A high end taxi ride (Solo Cab Co) was $15 to places near the Royal Grand to $25 when they had to take me across the bridge to the charter fishing place on the road to the old Hotel Africa. I never had to take the local taxi, which was only a few dollars or less from what I remember.I bought Sara two gifts. The first the bigger size wicker chair hand made in the country to take home as one of my checked bags for $2.75 without bargaining, along the roadside between Klay and Monrovia. I gave him a $5 cause that’s too much work for $2.75. I also bought her a pair of earrings for $5,00 at the Royal Grand Hotel.
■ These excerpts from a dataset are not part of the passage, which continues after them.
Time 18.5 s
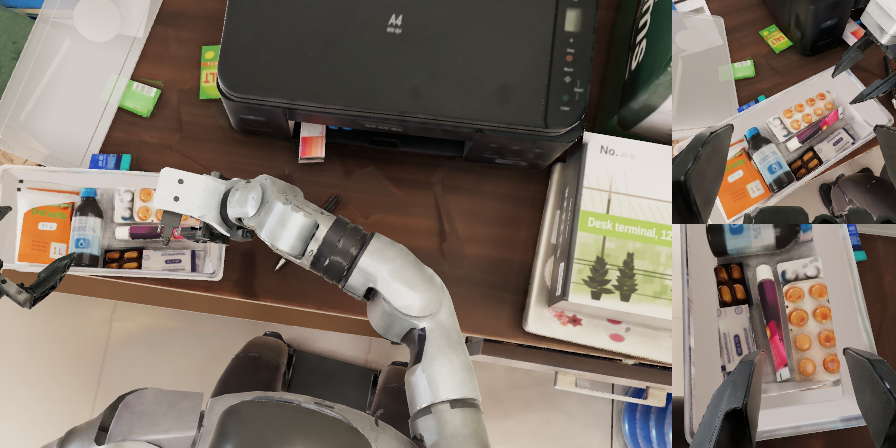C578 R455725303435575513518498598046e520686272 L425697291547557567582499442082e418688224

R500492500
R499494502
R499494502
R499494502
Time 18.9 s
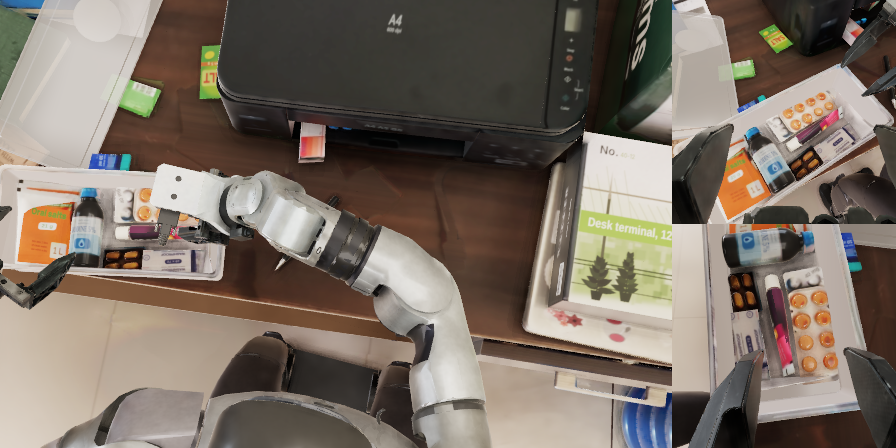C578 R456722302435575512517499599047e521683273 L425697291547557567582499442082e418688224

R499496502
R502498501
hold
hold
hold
She bought me a 20’ Hewes craft for my birthday that I have to pick up Monday morning off the ferry from friends of ours that moved to LaConner. So we’ll call it even.
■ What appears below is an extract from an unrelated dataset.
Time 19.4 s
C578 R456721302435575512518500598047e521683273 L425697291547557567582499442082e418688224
Lots of imported grapes and apples now from South Africa, but don’t know the prices. Also a lot of local cucumbers sold at roadside stands. Rice was $1.50 per kg for a farmer, but not sure what it cost to buy in the market. Only got country rice my last day in Monrovia. Everywhere else was white rice. The fishing charter I went on was with Captain Flash at Extreme Liberia Charters – $200/day, and that includes everything to drink and eat, starting with coffee when you arrive to home made sandwiches, water, beer, hard cider, pop, munchies – they even brought cold Lebanese style pizza. We were out all day and I had the feeling whether I and the other paying client went or not, the captain and his friend deckhand would have been out there fishing as they loved it Both of them are in construction/real estate for their real jobs and just do the chartering on the weekends, although Flash said when the tuna are in, everyday is a fishing day. The $400 they got from us barely covered the fuel and food/drink. They have quality gear – we fished 8 rods with out riggers and all topwater teasers (I think that’s what they’re called ) with artificial bait behind the teaser. We got in a pod of about 100 spinner type dolphins. They also see killer, humpback and pilot whales. They also have a restaurant that is open on Sunday, at least and I think you can get your catch cooked there. Flash let us take some of the sailfish, which I gave to my host Patrick and driver Tamba, but I didn’t get a report yet on what they thought of it. The road to Gbarnga was perfect. North to Senaquellie was the red laterite clay crap, as is the road to Voinjama from what I heard. The road to Tubmanburg was paved but lots of pot holes.
The trip home started with the flight late by 5 or 6 hours out of Monrovia. Luckily the flight from Brussels to Chicago was delayed about 20 min, and I just made that flight. Then Chicago to Seattle delayed another 2.5 hours but with all the delays, I got home to pouring rain on top of a foot of snow in Juneau. Lovely.
Have to pick up the boat off the ferry this morning and see if I can squeeze in a day of work before I crash from jet lag again.